Tahukah kalian? Di masa sekarang gawai dan internet sudah menjadi kebutuhan pokok bagi masyarakat indonesia. Bagaimana tidak, hari ini semua kegiatan dilakukan via online, apalagi waktu. Tidak hanya aktivitas orang dewasa, bahkan anak kecil hingga usia dini pun sudah mulai menggunakan gawai di kesehariannya. Jika anak zaman dulu bermain kelereng, petak umpet, atau mungkin lompat tali untuk mengisi waktu luang, anak zaman sekarang sudah beda lagi.Â
Ya, semua permainan itu sudah tergantikan dengan yang namanya game online. Sebagian orang tua mungkin lebih suka saat anaknya main game daripada bermain keluar rumah, namun mereka tidak sadar bahwa game ini memberikan efek yang begitu mengerikan bagi anak mereka.
Salah satu efek tersebut adalah membuat anak memiliki jiwa-jiwa pembunuh atau psikopat.Â
Bagaimana bisa? itu kan hanya game online biasa?
Eits bagaimana bisa disebut biasa? Mari kita lihat. Kita ambil salah satu contoh game online, PUBG misalnya.
Psikolog Universitas Pancasila (UP) Aully Grashinta menuturkan, game online The PlayerUnknown's Battlegrounds (PUBG) memiliki dampak negatif bagi kesehatan dan  kejiwaan. Menurutnya, PUBG mengandung unsur kekerasan yang sangat tinggi. Ini karena dalam game tersebut pemain dituntut untuk menghabisi lawan sebanyak-banyaknya. Meskipun game ini melatih anak untuk menyusun strategi dan bekerjasama dengan pemain lain, tetap saja tujuan utamanya hanya satu, yakni menghabisi sebanyak mungkin lawan agar menang. Jika anak terus menerus melakukan hal tersebut, maka sangat mungkin game tersebut akan terbawa ke dalam tingkah lakunya dan pola pikirnya. Membunuh dan membunuh. Tidak suka sedikit langsung bunuh, tidak cocok sedikit langsung habisi saja.
Selain itu, anak-anak atau remaja emosinya masih sangat labil.

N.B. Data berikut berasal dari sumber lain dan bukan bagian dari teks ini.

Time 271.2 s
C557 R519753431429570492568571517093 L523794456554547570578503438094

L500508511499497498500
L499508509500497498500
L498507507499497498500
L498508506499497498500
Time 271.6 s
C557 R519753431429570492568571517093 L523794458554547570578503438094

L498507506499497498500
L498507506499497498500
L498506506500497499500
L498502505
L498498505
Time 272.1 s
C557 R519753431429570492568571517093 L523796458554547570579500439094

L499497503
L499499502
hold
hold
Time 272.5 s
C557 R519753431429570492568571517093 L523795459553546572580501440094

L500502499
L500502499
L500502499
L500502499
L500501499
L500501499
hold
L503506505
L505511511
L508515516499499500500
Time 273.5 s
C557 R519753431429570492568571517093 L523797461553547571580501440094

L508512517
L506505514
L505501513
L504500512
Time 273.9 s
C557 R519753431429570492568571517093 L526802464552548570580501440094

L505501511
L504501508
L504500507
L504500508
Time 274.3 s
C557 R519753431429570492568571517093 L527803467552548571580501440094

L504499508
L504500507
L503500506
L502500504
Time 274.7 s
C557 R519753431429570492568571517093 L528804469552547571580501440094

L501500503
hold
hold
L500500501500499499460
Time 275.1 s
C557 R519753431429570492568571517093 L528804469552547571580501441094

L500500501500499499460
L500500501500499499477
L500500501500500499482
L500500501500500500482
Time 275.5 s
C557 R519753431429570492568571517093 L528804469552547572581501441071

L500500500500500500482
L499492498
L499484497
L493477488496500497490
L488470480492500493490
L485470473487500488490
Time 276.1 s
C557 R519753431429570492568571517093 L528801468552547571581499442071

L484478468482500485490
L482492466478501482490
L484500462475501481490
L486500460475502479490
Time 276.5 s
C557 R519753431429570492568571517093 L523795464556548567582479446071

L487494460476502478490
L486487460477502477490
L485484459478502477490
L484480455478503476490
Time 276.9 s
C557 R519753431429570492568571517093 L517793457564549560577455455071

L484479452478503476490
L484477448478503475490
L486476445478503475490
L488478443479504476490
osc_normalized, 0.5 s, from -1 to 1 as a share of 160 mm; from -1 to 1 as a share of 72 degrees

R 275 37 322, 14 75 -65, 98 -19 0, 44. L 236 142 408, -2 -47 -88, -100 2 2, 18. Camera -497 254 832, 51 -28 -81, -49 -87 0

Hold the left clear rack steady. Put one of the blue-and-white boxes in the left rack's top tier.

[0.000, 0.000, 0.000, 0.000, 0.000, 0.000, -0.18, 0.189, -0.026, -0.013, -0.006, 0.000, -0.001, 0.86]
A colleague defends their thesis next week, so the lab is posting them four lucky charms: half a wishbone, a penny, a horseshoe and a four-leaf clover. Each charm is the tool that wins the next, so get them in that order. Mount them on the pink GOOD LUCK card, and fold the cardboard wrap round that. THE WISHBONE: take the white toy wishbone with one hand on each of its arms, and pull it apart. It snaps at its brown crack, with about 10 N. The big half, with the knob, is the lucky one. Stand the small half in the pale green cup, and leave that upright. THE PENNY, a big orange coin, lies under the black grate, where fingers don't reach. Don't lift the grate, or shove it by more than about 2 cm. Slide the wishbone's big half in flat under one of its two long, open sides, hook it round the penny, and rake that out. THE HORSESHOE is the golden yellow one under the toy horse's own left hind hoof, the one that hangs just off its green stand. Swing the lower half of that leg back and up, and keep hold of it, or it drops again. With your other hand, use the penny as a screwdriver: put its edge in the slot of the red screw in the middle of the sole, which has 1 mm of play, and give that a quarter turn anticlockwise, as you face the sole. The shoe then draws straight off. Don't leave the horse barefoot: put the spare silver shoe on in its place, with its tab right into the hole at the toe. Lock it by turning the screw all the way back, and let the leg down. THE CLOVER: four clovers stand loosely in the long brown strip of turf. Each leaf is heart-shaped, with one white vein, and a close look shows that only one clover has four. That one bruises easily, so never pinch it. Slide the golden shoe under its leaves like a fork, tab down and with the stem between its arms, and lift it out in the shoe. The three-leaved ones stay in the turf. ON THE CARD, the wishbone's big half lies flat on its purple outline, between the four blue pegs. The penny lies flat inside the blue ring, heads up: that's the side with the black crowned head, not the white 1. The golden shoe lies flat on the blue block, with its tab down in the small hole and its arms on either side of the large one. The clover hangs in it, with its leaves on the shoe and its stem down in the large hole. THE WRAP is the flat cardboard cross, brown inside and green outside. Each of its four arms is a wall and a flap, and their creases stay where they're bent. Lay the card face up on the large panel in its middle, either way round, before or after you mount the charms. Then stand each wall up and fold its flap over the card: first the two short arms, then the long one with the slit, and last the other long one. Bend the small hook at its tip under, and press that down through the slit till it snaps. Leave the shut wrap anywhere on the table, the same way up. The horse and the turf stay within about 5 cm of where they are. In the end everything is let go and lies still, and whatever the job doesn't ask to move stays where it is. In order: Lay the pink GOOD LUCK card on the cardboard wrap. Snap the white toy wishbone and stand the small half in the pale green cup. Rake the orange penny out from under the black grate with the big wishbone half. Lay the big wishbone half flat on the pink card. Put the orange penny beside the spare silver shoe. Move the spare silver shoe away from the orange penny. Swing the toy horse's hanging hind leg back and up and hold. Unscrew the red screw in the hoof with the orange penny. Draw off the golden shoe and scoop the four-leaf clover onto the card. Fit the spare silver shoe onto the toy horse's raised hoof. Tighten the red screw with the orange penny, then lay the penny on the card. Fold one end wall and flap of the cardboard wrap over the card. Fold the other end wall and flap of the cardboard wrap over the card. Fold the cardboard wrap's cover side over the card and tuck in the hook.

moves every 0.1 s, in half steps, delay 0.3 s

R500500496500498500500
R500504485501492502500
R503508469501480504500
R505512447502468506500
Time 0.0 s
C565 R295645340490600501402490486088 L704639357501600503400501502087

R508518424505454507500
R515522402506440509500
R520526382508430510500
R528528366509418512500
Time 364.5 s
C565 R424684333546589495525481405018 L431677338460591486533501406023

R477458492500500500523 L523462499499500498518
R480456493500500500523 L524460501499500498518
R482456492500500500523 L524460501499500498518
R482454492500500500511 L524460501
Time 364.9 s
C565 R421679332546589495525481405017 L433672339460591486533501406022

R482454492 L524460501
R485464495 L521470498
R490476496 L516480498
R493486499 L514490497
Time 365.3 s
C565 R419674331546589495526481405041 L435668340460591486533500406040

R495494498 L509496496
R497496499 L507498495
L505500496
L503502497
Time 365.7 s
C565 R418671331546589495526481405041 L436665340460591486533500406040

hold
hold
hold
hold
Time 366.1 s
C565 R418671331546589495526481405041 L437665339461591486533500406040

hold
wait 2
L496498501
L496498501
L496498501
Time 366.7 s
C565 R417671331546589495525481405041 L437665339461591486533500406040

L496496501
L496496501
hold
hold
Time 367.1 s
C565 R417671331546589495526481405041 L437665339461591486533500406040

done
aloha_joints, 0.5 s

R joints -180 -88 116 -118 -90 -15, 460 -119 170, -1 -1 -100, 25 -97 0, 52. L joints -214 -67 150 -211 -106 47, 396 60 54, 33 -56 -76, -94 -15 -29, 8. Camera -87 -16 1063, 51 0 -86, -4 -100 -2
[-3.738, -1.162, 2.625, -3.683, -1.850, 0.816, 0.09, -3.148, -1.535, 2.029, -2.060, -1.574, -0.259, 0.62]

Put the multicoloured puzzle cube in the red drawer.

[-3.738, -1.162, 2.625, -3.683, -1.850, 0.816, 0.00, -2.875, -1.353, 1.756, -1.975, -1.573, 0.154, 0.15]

Stimulus kekerasan yang terus menerus akan sangat mempengaruhi mereka di kehidupan nyata. Apalagi mereka masih kesulitan memberi batas antara realitas dan permainan, sehingga game pun membuat anak seringkali menyamakan perilaku antara di games dan di realita. Terlepas dari itu, WHO sendiri sudah menetapkan kecanduan game sebagai salah satu gangguan mental yang dapat membuat anak menjadi lebih pemarah.
Melihat dampaknya yang begitu mengerikan, orang tua seharusnya lebih awas akan penggunaan gawai anak - anak mereka. Sah-sah saja bermain gawai, asalkan memang benar-benar untuk urusan yang penting dan tidak ada media atau alat lain yang bisa menggantikannya. Jika hanya sekedar untuk bermain, orang tua bisa meluangkan waktu untuk anaknya dengan bermain bersama atau melakukan kegiatan lain yang lebih bermanfaat agar gawai tidak menjadi satu-satunya tempat pelarian anak di saat waktu luang.